Checklist for calculating Social Security withholding correctly
- Find the tax year and confirm the annual Social Security wage base.
- Locate your current paycheck’s Social Security taxable wages.
- Locate your year-to-date Social Security wages before the current paycheck if possible.
- Compute the remaining wage base: wage base minus YTD wages.
- If the remaining wage base is zero or less, withholding should be zero.
- If the remaining wage base is positive, tax only the smaller of current wages or remaining wage base.

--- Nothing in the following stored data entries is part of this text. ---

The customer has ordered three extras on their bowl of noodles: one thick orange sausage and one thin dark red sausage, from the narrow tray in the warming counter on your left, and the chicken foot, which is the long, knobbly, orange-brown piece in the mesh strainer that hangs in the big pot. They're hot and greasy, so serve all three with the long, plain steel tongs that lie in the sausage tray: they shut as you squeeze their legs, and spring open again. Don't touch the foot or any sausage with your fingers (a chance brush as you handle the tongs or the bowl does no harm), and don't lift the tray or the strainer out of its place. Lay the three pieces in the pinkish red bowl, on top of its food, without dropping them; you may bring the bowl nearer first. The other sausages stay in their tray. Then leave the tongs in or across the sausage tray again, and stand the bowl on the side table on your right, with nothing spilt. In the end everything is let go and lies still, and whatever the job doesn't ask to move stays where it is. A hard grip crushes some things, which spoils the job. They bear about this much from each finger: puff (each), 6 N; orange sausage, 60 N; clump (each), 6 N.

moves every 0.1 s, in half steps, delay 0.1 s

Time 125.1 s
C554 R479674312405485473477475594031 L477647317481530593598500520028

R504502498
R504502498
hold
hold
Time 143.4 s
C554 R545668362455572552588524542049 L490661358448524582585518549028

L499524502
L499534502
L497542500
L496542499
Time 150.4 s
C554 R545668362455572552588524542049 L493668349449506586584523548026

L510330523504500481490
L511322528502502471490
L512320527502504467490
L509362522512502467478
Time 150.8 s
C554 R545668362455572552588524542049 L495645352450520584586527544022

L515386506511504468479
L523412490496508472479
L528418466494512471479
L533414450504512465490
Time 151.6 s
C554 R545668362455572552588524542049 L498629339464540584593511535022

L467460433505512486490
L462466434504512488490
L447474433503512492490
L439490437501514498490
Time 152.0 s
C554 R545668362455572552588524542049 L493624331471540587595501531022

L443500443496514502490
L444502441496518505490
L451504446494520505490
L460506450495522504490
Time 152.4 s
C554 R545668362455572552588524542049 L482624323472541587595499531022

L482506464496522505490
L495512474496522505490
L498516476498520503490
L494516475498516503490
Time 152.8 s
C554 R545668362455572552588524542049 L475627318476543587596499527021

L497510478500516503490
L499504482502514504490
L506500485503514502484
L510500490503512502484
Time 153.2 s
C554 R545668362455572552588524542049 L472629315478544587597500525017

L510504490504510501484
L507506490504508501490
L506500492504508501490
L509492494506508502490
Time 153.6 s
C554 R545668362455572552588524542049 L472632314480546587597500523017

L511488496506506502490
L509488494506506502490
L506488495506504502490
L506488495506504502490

- Multiply the taxable portion by 6.2%.
Authoritative government resources
For official wage base figures, payroll tax explanations, and current-year guidance, review these sources:
- Social Security Administration: Contribution and Benefit Base
- IRS Tax Topic No. 751: Social Security and Medicare withholding rates
- Social Security Administration publication on payroll taxes and credits
Frequently misunderstood points
1. Social Security withholding is not based on filing status.
Unlike federal income tax withholding, Social Security tax is not primarily driven by whether you are single, married, or head of household. The main variables are taxable wages and the annual wage base.
2. The wage base resets every calendar year.
If your pay exceeded the cap last December, Social Security withholding will usually start again in January because a new wage base applies for the new year.
3. Net pay is not the correct base.
You should calculate Social Security withholding using Social Security taxable wages, not your take-home pay.
4. Bonuses are generally included.
If a bonus is subject to Social Security tax and you have not yet reached the wage base, the bonus can create a large Social Security withholding amount in that payroll run.
Bottom line
If you want the shortest accurate answer to “how do I calculate Social Security tax withholding,” it is this: take your Social Security taxable wages for the paycheck, reduce that amount if needed so you do not exceed the annual wage base, and multiply the taxable amount by 6.2%. That is the core employee withholding formula. The most important detail is checking whether your year-to-date Social Security wages are nearing the annual cap.
Use the calculator above whenever you want to verify a paycheck, estimate withholding on a bonus, or understand why Social Security tax stopped coming out of your pay. It gives you the estimated withholding for the current paycheck, the remaining wage base, and a visual breakdown so you can see exactly how the annual cap affects your payroll tax.